In the first half of 2020, SARS‑CoV‑2—the new coronavirus behind the disease COVID‑19—infected 10 million people around the world and killed about half a million. But few countries have been as severely hit as the United States, which has just 4 percent of the world’s population but a quarter of its confirmed COVID‑19 cases and deaths. These numbers are estimates. The actual toll, though undoubtedly higher, is unknown, because the richest country in the world still lacks sufficient testing to accurately count its sick citizens.


Despite ample warning, the U.S. squandered every possible opportunity to control the coronavirus. And despite its considerable advantages—immense resources, biomedical might, scientific expertise—it floundered. While countries as different as South Korea, Thailand, Iceland, Slovakia, and Australia acted decisively to bend the curve of infections downward, the U.S. achieved merely a plateau in the spring, which changed to an appalling upward slope in the summer. “The U.S. fundamentally failed in ways that were worse than I ever could have imagined,” Julia Marcus, an infectious-disease epidemiologist at Harvard Medical School, told me.

Since the pandemic began, I have spoken with more than 100 experts in a variety of fields. I’ve learned that almost everything that went wrong with America’s response to the pandemic was predictable and preventable. A sluggish response by a government denuded of expertise allowed the coronavirus to gain a foothold. Chronic underfunding of public health neutered the nation’s ability to prevent the pathogen’s spread. A bloated, inefficient health-care system left hospitals ill-prepared for the ensuing wave of sickness.

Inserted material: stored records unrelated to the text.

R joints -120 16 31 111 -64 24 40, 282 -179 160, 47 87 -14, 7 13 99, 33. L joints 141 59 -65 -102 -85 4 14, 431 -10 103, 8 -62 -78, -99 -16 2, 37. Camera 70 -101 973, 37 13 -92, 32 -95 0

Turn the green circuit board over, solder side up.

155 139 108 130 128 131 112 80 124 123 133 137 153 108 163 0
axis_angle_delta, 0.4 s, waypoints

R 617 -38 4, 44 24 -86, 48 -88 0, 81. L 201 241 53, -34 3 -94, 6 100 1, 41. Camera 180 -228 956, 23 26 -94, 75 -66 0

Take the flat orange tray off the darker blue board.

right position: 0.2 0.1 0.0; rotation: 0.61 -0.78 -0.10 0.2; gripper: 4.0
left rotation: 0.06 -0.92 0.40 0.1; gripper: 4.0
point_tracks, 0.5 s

Racist policies that have endured since the days of colonization and slavery left Indigenous and Black Americans especially vulnerable to COVID‑19. The decades-long process of shredding the nation’s social safety net forced millions of essential workers in low-paying jobs to risk their life for their livelihood. The same social-media platforms that sowed partisanship and misinformation during the 2014 Ebola outbreak in Africa and the 2016 U.S. election became vectors for conspiracy theories during the 2020 pandemic.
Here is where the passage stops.